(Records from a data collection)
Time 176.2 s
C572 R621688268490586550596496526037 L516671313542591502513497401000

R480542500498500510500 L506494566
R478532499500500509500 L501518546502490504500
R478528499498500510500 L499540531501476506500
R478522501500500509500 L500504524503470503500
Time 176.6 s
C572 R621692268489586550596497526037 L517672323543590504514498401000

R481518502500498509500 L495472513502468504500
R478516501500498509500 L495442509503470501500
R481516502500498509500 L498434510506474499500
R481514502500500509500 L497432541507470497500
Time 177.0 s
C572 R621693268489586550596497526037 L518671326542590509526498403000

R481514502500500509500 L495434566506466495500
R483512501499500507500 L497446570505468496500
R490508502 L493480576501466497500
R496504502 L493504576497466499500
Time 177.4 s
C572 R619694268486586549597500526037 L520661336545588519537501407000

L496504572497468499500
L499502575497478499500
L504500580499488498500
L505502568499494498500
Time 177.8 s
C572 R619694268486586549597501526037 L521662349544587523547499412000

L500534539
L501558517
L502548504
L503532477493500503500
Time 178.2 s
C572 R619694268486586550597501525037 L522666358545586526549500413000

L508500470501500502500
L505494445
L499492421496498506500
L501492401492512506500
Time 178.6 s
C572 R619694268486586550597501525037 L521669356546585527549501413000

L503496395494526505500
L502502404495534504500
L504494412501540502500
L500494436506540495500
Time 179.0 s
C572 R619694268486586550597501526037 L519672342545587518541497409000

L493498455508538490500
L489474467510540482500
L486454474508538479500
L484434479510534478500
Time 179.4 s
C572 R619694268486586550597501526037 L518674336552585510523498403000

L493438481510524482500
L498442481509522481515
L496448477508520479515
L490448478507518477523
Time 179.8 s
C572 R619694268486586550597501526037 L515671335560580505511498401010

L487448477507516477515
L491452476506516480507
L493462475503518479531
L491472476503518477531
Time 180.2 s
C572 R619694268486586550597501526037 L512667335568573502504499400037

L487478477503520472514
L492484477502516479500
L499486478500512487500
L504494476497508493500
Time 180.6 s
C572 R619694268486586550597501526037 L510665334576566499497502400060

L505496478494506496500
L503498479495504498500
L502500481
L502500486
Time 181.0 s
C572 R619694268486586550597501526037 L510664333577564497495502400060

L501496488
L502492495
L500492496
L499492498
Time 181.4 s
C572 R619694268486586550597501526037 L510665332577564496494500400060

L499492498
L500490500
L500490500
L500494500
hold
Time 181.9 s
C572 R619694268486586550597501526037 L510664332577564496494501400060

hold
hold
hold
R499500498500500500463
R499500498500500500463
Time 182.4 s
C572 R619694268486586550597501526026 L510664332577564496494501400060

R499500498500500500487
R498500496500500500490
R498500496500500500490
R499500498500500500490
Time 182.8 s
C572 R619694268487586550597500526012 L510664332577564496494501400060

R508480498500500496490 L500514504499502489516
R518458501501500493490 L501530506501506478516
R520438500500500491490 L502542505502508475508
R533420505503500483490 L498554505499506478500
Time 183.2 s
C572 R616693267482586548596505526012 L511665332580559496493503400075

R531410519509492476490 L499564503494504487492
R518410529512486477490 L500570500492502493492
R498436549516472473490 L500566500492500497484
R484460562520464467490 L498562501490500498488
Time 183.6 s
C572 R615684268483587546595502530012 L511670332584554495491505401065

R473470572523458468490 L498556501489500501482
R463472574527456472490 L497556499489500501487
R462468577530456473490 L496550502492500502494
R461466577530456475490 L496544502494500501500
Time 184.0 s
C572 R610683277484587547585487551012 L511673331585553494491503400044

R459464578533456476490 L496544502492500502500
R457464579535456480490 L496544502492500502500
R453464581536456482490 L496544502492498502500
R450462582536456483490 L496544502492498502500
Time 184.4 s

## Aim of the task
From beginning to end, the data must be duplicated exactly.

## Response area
Time 176.2 s
C572 R621688268490586550596496526037 L516671313542591502513497401000

R480542500498500510500 L506494566
R478532499500500509500 L501518546502490504500
R478528499498500510500 L499540531501476506500
R478522501500500509500 L500504524503470503500
Time 176.6 s
C572 R621692268489586550596497526037 L517672323543590504514498401000

R481518502500498509500 L495472513502468504500
R478516501500498509500 L495442509503470501500
R481516502500498509500 L498434510506474499500
R481514502500500509500 L497432541507470497500
Time 177.0 s
C572 R621693268489586550596497526037 L518671326542590509526498403000

R481514502500500509500 L495434566506466495500
R483512501499500507500 L497446570505468496500
R490508502 L493480576501466497500
R496504502 L493504576497466499500
Time 177.4 s
C572 R619694268486586549597500526037 L520661336545588519537501407000

L496504572497468499500
L499502575497478499500
L504500580499488498500
L505502568499494498500
Time 177.8 s
C572 R619694268486586549597501526037 L521662349544587523547499412000

L500534539
L501558517
L502548504
L503532477493500503500
Time 178.2 s
C572 R619694268486586550597501525037 L522666358545586526549500413000

L508500470501500502500
L505494445
L499492421496498506500
L501492401492512506500
Time 178.6 s
C572 R619694268486586550597501525037 L521669356546585527549501413000

L503496395494526505500
L502502404495534504500
L504494412501540502500
L500494436506540495500
Time 179.0 s
C572 R619694268486586550597501526037 L519672342545587518541497409000

L493498455508538490500
L489474467510540482500
L486454474508538479500
L484434479510534478500
Time 179.4 s
C572 R619694268486586550597501526037 L518674336552585510523498403000

L493438481510524482500
L498442481509522481515
L496448477508520479515
L490448478507518477523
Time 179.8 s
C572 R619694268486586550597501526037 L515671335560580505511498401010

L487448477507516477515
L491452476506516480507
L493462475503518479531
L491472476503518477531
Time 180.2 s
C572 R619694268486586550597501526037 L512667335568573502504499400037

L487478477503520472514
L492484477502516479500
L499486478500512487500
L504494476497508493500
Time 180.6 s
C572 R619694268486586550597501526037 L510665334576566499497502400060

L505496478494506496500
L503498479495504498500
L502500481
L502500486
Time 181.0 s
C572 R619694268486586550597501526037 L510664333577564497495502400060

L501496488
L502492495
L500492496
L499492498
Time 181.4 s
C572 R619694268486586550597501526037 L510665332577564496494500400060

L499492498
L500490500
L500490500
L500494500
hold
Time 181.9 s
C572 R619694268486586550597501526037 L510664332577564496494501400060

hold
hold
hold
R499500498500500500463
R499500498500500500463
Time 182.4 s
C572 R619694268486586550597501526026 L510664332577564496494501400060

R499500498500500500487
R498500496500500500490
R498500496500500500490
R499500498500500500490
Time 182.8 s
C572 R619694268487586550597500526012 L510664332577564496494501400060

R508480498500500496490 L500514504499502489516
R518458501501500493490 L501530506501506478516
R520438500500500491490 L502542505502508475508
R533420505503500483490 L498554505499506478500
Time 183.2 s
C572 R616693267482586548596505526012 L511665332580559496493503400075

R531410519509492476490 L499564503494504487492
R518410529512486477490 L500570500492502493492
R498436549516472473490 L500566500492500497484
R484460562520464467490 L498562501490500498488
Time 183.6 s
C572 R615684268483587546595502530012 L511670332584554495491505401065

R473470572523458468490 L498556501489500501482
R463472574527456472490 L497556499489500501487
R462468577530456473490 L496550502492500502494
R461466577530456475490 L496544502494500501500
Time 184.0 s
C572 R610683277484587547585487551012 L511673331585553494491503400044

R459464578533456476490 L496544502492500502500
R457464579535456480490 L496544502492500502500
R453464581536456482490 L496544502492498502500
R450462582536456483490 L496544502492498502500
Time 184.4 s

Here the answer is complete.